Les maisons d’un côté, les commerces de l’autre, c’est fini, espèrent les penseurs du quartier nouveau et amélioré.

« Dans un monde meilleur, tout ce dont vous avez besoin dans une semaine typique devrait se trouver à moins de 10 minutes à pied « , dit Alexandre Turgeon, président de Vivre en ville, un organisme de Québec qui réfléchit depuis une quinzaine d’années aux questions de développement urbain.

Tout ce dont vous avez besoin signifie essentiellement l’épicerie, la pharmacie, le lieu de travail, l’école, la garderie, le bistrot ; bref, tout ce qui composait le quartier de banlieue typique des années 1950, avant que l’émergence des centres commerciaux ne sépare les maisons des entreprises. Pour Alexandre Turgeon et pour bien d’autres spécialistes du développement urbain, le progrès passe par un retour en arrière, vers cette époque où on marchait pour aller travailler, reconduire les enfants à l’école et faire l’épicerie. Et c’est de plus en plus possible de le faire.

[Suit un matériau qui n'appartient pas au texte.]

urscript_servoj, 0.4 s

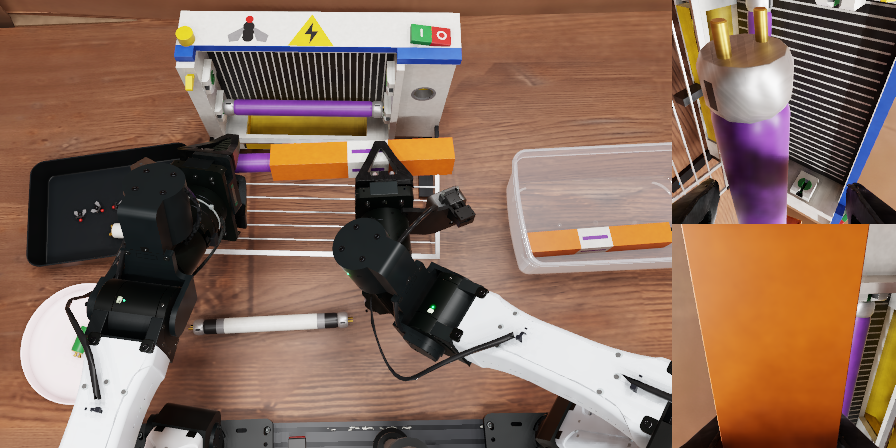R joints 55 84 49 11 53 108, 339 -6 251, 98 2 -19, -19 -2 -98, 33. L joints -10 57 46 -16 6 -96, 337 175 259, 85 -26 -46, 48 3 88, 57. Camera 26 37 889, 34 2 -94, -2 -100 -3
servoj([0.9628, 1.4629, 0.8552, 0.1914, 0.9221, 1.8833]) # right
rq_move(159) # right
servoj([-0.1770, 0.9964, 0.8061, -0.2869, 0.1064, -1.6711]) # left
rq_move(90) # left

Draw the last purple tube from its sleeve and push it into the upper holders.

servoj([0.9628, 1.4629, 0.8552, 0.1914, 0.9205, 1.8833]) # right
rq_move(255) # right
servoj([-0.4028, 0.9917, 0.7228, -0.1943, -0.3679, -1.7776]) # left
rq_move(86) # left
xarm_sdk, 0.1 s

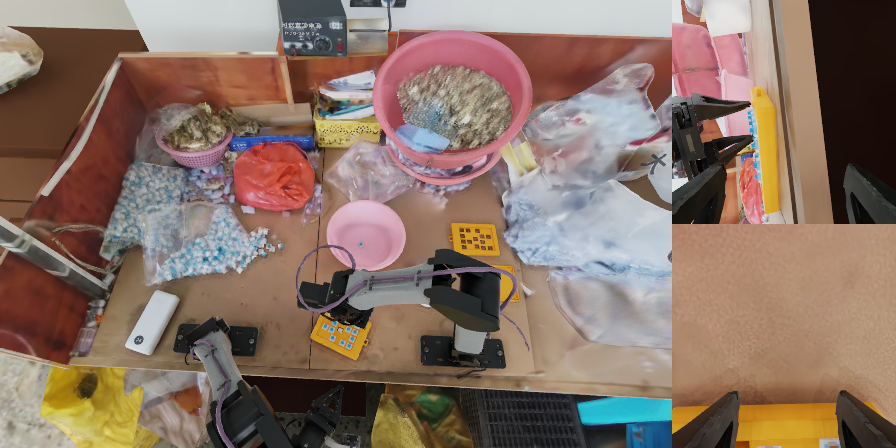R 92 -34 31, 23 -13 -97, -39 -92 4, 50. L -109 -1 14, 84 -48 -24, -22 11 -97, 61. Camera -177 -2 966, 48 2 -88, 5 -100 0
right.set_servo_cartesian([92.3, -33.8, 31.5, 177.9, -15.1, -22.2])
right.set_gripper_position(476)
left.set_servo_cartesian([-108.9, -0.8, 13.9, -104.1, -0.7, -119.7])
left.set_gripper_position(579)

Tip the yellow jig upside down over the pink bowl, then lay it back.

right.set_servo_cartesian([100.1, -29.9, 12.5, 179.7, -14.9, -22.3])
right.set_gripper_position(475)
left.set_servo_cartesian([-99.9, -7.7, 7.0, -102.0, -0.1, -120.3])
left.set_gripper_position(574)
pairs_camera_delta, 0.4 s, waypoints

En outre, les centres commerciaux sont devenus trop gros, soutient Ellen Dunham-Jones, professeure d’architecture et coauteure du livre Retrofitting Suburbia (« réaménager la banlieue »). Selon elle, ils proposent en moyenne plus de 20 pi2 d’espace commercial par personne aux États-Unis, contre 13 au Canada, six en Australie et trois en Suède – le plus haut taux en Europe. « Détaillants et fabricants doivent chercher des façons créatives pour bien s’implanter dans les petites communautés « , écrivait-elle en août dernier dans le magazine Harvard Business Review.

La vraie conciliation travail-famille

Deux mots magiques sont nécessaires pour réussir cette modernisation : cohabitation et densité. La « mixité des fonctions « , comme le disent les experts, permet de marier résidences, commerces et locaux pour bureaux dans un même secteur, ce qui contribue généralement à diminuer les trajets en auto et à rehausser la qualité de vie. La densité de la population, elle, permet aux commerçants de faire vivre leur entreprise avec les gens du quartier. Ainsi, plus besoin d’attirer des clients à 15 km à la ronde pour survivre.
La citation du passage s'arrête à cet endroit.